While it may be satisfying and cathartic to blame all our shipbuilding cost problems on fraud and corruption, the reality is that those are minor factors.  Overhead is a much larger factor and may well be the main culprit.  Of course, without an itemized breakdown of the production costs, I can’t say for sure.

Wednesday, December 14, 2022

Battleships - Naval Massing

One of the foundational principles of combat, throughout history, is local massing of firepower.  Let’s examine that principle through the historical lens of battleship operations.  If ever there was a ship that could successfully operate alone, it would be the battleship, one would think.  However, in WWII, battleships always operated in groups, when possible, in accordance with the principle of massing of firepower.  Thus, despite their individually impressive firepower and armor, naval commanders of the time understood that massing was the proper way to employ battleships.
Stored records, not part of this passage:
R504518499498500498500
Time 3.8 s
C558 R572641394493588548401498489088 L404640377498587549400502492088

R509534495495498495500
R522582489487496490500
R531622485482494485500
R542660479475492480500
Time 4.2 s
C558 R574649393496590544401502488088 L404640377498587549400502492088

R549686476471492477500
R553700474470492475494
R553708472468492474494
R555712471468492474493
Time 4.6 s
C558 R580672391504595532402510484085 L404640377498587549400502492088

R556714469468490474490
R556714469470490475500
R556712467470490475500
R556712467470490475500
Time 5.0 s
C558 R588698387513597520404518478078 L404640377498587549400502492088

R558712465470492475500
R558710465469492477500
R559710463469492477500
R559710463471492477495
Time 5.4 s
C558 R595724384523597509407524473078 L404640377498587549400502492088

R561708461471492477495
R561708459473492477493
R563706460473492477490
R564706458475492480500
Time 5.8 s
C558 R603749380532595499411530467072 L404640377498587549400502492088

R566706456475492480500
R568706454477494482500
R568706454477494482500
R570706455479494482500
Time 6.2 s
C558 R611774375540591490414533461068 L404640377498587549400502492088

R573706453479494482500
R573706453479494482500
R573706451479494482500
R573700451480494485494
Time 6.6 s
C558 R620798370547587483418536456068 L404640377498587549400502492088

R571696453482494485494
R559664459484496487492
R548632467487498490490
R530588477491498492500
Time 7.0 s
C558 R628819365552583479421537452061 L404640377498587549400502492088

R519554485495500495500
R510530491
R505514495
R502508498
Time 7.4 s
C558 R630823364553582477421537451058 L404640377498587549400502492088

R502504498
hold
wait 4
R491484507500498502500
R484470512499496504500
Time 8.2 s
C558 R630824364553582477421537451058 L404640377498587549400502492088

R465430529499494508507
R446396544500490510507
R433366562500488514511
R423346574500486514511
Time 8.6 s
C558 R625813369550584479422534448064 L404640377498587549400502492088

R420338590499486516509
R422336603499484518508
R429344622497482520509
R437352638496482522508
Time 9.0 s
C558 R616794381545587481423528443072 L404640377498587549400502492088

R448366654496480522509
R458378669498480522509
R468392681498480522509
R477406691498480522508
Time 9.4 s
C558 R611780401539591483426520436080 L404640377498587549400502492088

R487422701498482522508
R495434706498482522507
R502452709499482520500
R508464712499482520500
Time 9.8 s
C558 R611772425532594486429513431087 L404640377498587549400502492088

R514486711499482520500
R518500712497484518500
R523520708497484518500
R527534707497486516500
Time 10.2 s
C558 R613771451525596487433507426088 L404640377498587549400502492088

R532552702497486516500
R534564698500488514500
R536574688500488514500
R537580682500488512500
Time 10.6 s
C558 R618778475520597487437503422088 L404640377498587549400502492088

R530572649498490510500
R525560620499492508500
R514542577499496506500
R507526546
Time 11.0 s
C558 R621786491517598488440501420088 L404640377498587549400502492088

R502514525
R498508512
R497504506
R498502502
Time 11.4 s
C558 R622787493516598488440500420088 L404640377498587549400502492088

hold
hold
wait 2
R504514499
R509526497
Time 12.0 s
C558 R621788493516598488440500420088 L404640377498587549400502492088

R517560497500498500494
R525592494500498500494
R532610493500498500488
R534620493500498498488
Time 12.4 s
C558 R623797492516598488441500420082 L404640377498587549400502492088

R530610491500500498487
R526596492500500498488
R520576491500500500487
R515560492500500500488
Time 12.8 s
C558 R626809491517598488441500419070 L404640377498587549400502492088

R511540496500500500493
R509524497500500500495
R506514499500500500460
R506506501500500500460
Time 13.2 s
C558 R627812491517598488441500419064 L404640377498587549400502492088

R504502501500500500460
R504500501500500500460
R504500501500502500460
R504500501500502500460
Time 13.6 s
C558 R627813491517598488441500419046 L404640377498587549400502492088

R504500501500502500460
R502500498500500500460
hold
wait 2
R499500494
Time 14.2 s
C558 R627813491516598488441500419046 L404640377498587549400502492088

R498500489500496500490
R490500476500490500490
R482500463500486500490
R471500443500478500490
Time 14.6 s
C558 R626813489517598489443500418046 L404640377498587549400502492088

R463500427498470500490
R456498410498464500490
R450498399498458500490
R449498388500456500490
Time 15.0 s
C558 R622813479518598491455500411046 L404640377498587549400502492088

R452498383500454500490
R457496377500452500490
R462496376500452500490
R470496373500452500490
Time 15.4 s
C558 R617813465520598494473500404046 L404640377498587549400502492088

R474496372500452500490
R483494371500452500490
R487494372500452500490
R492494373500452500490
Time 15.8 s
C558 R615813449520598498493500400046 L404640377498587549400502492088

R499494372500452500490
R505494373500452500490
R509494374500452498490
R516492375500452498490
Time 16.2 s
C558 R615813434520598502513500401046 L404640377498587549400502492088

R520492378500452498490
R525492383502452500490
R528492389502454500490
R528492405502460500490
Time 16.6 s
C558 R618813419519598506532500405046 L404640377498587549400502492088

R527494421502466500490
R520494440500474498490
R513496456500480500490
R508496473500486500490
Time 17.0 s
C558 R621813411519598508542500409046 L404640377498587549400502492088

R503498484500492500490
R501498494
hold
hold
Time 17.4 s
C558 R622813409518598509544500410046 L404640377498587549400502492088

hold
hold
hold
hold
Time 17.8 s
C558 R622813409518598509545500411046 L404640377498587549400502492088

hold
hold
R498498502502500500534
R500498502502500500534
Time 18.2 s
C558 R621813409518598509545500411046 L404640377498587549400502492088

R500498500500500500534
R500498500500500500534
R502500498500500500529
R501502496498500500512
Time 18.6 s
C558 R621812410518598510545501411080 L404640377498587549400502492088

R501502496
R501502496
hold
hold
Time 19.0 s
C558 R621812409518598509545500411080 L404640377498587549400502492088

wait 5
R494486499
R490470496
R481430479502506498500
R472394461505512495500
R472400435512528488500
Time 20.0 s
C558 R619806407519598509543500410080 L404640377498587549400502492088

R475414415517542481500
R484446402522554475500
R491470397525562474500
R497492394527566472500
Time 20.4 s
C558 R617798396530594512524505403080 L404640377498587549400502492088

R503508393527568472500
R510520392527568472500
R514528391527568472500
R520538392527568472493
For the US, earlier in the war, battleships sometimes operated as single units – though still as part of larger groups such as a carrier group – due to inadequate numbers.  Later in the war, as numbers became available, battleships operated in groups, as discrete battleship task forces.


One of the earlier examples of US massing of battleship firepower was the pairing of the Washington and South Dakota to form Battleship Division 6 at Guadalcanal, culminating in the famous engagement and sinking of the Japanese battleship, Kirishima.


Oldendorf’s Task Force 77.2 consisted of the old battleships USS Pennsylvania, Mississippi, Tennessee, California, Maryland, and West Virginia at Leyte Gulf.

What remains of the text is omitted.